Background information
- Also known as: Club 69; Size Queen;
- Born: 29 April 1965 Vienna, Austria
- Origin: Vienna, Austria New York City, New York, U.S.
- Died: 7 May 2013 (aged 48)
- Genres: Tribal house; progressive house;
- Occupations: DJ; remixer; producer;
- Instruments: Turntables; sampler;

= Peter Rauhofer =

Austrian-American DJ (1965–2013)

Peter Rauhofer (29 April 1965 – 7 May 2013) was an Austrian-American disc jockey (DJ), remixer and producer who formerly worked under the moniker Club 69 as well as Size Queen. A native of Vienna, Austria, he was famous for a variety of his remixes including Cher's "Believe" and a number of Madonna's songs including "Nothing Really Matters", "American Life", "Nothing Fails", "Nobody Knows Me", "Get Together", "Impressive Instant" and "4 Minutes", as well as her collaboration with Britney Spears, "Me Against the Music" and various collaborations with Janet Jackson ("Throb" and "Just a Little While" to name a few). He has also provided remixes for Donna Summer, Kylie Minogue, Whitney Houston, Jessica Simpson, Britney Spears, Christina Aguilera, Yoko Ono, Pink, Tori Amos, Pet Shop Boys, Depeche Mode, Yazoo, Frankie Goes to Hollywood, Book of Love, Soft Cell, Duran Duran and Mariah Carey, among others. He was also behind the tribal house record label Star 69 and was a frequent producer of the label's releases.

==Career==
Rauhofer was a popular DJ who spun throughout the United States. He was the former resident DJ at the weekly gay dance night held at the Roxy in New York, which closed its doors in 2007. Rauhofer was formerly the resident DJ of the gay dance party called "Work". His party was held weekly at the Stereo nightclub in New York until March 3, 2008, when the City invoked eminent domain and acquired the building. "Work" was a monthly event, despite lacking a permanent venue.

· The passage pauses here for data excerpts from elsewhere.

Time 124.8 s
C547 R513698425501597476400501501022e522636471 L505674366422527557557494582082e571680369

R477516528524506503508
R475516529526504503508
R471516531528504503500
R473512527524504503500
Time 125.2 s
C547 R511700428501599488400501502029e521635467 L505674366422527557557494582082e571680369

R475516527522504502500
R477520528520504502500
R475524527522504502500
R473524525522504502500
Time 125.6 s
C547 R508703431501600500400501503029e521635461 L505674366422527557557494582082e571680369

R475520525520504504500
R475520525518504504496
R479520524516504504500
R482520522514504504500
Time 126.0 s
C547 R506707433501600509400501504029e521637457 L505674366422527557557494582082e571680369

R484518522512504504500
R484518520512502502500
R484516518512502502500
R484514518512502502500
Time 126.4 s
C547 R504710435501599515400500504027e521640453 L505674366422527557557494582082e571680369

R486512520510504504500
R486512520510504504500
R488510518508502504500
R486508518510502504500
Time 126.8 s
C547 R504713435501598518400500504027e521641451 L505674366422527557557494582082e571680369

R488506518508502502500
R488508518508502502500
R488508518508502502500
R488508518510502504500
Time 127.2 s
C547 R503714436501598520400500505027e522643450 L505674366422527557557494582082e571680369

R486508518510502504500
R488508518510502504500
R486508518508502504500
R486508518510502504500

Rauhofer was mostly known for spinning tribal house and continued to play many gay circuit party events, and was scheduled to play the ultimate events (White Party Palm Springs and One Mighty Weekend's Magic Journeys at Arabian Nights) prior to his falling ill in February 2013.

Memorial services were held from coast to coast (including Miami and New York) and special events honoring Rauhofer continued into the summer of 2013.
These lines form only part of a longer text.